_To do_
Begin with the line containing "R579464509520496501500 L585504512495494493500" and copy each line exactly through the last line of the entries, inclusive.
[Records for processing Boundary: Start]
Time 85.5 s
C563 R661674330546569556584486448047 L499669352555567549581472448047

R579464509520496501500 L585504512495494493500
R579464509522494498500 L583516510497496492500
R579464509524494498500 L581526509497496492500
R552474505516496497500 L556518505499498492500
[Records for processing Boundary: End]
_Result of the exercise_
R579464509520496501500 L585504512495494493500
R579464509522494498500 L583516510497496492500
R579464509524494498500 L581526509497496492500
R552474505516496497500 L556518505499498492500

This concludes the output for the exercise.